O movimento antiproibicionista toma uma força que pode ser o impulso para que tanto debate seja finalmente colocado em prática. Na sexta-feira passada, foi divulgada uma carta aberta, assinada por oito ex-líderes sul-americanos membros da Comissão Global sobre Políticas de Drogas, incluindo o ex-presidente Fernando Henrique Cardoso, presidente do grupo, sugerindo a legalização das drogas em todo o continente americano. O documento foi entregue pelo secretário-geral da Organização dos Estados Americanos (OEA) ao presidente colombiano Juan Manoel Santos, anfitrião da Sexta Cúpula das Américas, realizada no ano passado na cidade de Cartagena, na Colômbia. Segundo a carta, a posição do secretário foi uma “voz inesperada acrescentada ao debate”.
Santos foi o idealizador do estudo, encomendado pela OEA visando analisar a guerra às drogas. O resultado indica que “depois de quatro décadas de uma fracassada guerra às drogas, um pedido por uma mudança de estratégia cresce a cada dia”. O relatório ainda estabelece duas recomendações: substituir a criminalização do uso de drogas por uma abordagem competente à saúde pública e a tentativa de modelos de regulamentação legal projetado para minar o poder do crime organizado. “Por meio de uma conversa genuinamente global sobre a reforma da política de drogas, quebramos um tabu secular”, é mencionado na carta.
Quatro possíveis cenários são propostos para o futuro da política de drogas, refletindo um consenso emergente em toda a América Latina. A maioria dos especialistas endossam os três primeiros cenários – a mudança das abordagens repressivas para um sistema em que segurança do cidadão é o objetivo central, a experimentação de diferentes abordagens para a regulação de drogas ilegais, bem como a conscientização e educação sobre elas em toda a sociedade. “Obviamente, todos os líderes sérios concordam que o quarto cenário, a ameaça de criação de narco-estados, deve ser evitado a todo custo”. Este é o primeiro documento lançado por uma organização multilateral que defende significantemente uma reforma na política de drogas, incluindo a regulamentação do mercado e uma reforma na Convenção sobre Drogas da ONU.

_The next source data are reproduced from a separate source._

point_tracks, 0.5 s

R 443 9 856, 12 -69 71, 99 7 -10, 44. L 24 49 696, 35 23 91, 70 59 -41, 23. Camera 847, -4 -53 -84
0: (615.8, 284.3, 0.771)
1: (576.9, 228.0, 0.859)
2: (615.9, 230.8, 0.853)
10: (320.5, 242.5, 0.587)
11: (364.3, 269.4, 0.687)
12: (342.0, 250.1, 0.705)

No ato da entrega, Insulza descreveu o relatório como o começo de um debate muito esperado, que alerta os EUA e a Europa que a situação irá mudar, com ou sem o apoio deles. Os líderes latino-americanos acreditam que os países norte-americanos e europeus, que consomem boa parte da droga produzida na América do Sul e Central, não percebem o mal que o tráfico causa. A responsabilidade da Europa para remodelar a política de drogas global será enfatizada em três semanas, quando o presidente da Colômbia chega à Grã-Bretanha, uma visita que faz parte de um programa para pressionar por mudanças na política global.
O documento ainda ressalta a necessidade de mudança como medida econômica, destacando as enormes quantias de dinheiro poupados pelos governos caso a guerra às drogas seja reavaliada, além de quebrar o ciclo de violência, corrupção e a superlotação das cadeias. Contudo, apesar de um consenso sobre uma reforma na políticas de drogas, há divergências entre os 35 países que formam a OEA sobre a legalização de substâncias além da maconha, como crack e cocaína.
A carta foi assinada pelo ex-presidente brasileiro e presidente da Comissão Global sobre drogas, Fernando Henrique Cardoso, pelo ex-presidente da Colômbia, César Gaviria, pelo ex-presidente chileno, Ricardo Lagos, por George P. Schultz, ex-secretário de Estado dos EUA e presidente honorário da Comissão, Paul Volcker, ex-presidente da Reserva Federal dos EUA e do Conselho de Recuperação Econômica, Louise Arbour, ex-alta comissária de direitos humanos da ONU e presidente do International Crisis Group e Ernerto Zedillo, ex-presidente do México.